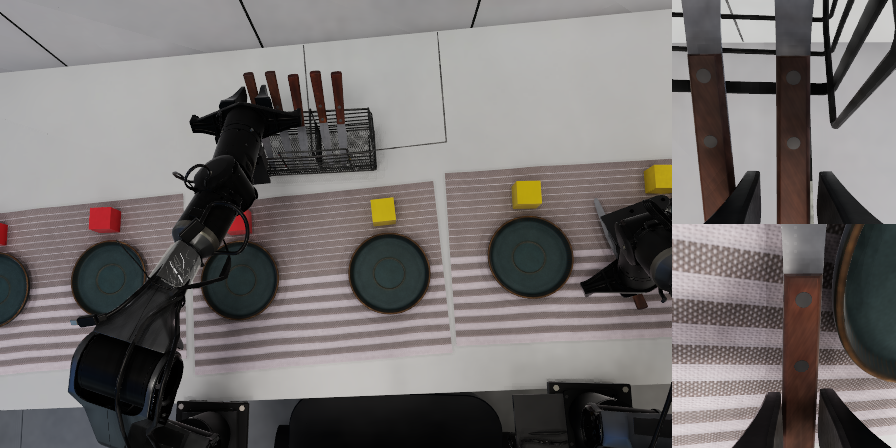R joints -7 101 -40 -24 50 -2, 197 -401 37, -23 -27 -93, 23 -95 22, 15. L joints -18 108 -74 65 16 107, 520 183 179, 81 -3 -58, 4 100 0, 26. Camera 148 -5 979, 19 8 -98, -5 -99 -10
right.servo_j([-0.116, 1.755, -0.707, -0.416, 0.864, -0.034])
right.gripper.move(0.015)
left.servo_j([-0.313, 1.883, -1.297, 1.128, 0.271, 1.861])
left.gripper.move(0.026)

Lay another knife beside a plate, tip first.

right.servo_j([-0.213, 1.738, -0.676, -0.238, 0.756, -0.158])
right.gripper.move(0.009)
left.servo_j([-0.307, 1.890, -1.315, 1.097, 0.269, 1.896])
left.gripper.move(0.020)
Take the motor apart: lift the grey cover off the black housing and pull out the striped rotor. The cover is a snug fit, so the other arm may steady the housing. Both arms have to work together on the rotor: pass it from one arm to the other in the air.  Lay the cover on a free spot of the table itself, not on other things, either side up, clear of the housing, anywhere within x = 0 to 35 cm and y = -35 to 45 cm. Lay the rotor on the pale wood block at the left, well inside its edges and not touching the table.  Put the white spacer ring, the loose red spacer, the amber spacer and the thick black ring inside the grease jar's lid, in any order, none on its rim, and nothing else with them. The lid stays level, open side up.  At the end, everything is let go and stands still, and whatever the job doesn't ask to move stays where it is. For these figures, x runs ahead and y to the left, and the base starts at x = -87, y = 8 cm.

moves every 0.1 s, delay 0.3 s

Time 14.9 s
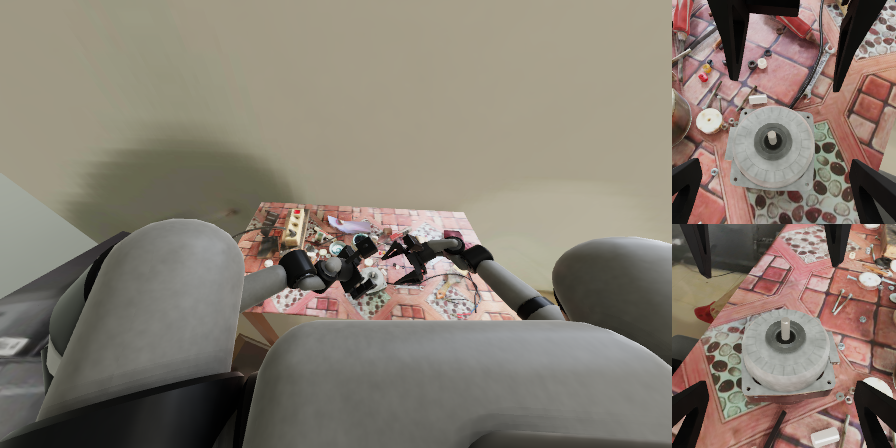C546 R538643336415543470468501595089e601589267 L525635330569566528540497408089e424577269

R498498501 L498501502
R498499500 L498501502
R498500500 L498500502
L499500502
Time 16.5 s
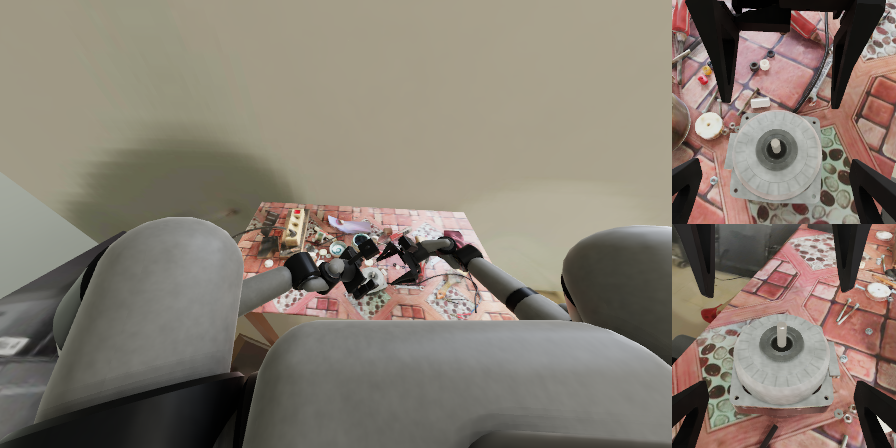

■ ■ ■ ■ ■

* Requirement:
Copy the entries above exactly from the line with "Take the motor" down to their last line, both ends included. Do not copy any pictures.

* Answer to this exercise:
Take the motor apart: lift the grey cover off the black housing and pull out the striped rotor. The cover is a snug fit, so the other arm may steady the housing. Both arms have to work together on the rotor: pass it from one arm to the other in the air.  Lay the cover on a free spot of the table itself, not on other things, either side up, clear of the housing, anywhere within x = 0 to 35 cm and y = -35 to 45 cm. Lay the rotor on the pale wood block at the left, well inside its edges and not touching the table.  Put the white spacer ring, the loose red spacer, the amber spacer and the thick black ring inside the grease jar's lid, in any order, none on its rim, and nothing else with them. The lid stays level, open side up.  At the end, everything is let go and stands still, and whatever the job doesn't ask to move stays where it is. For these figures, x runs ahead and y to the left, and the base starts at x = -87, y = 8 cm.

moves every 0.1 s, delay 0.3 s

Time 14.9 s
C546 R538643336415543470468501595089e601589267 L525635330569566528540497408089e424577269

R498498501 L498501502
R498499500 L498501502
R498500500 L498500502
L499500502
Time 16.5 s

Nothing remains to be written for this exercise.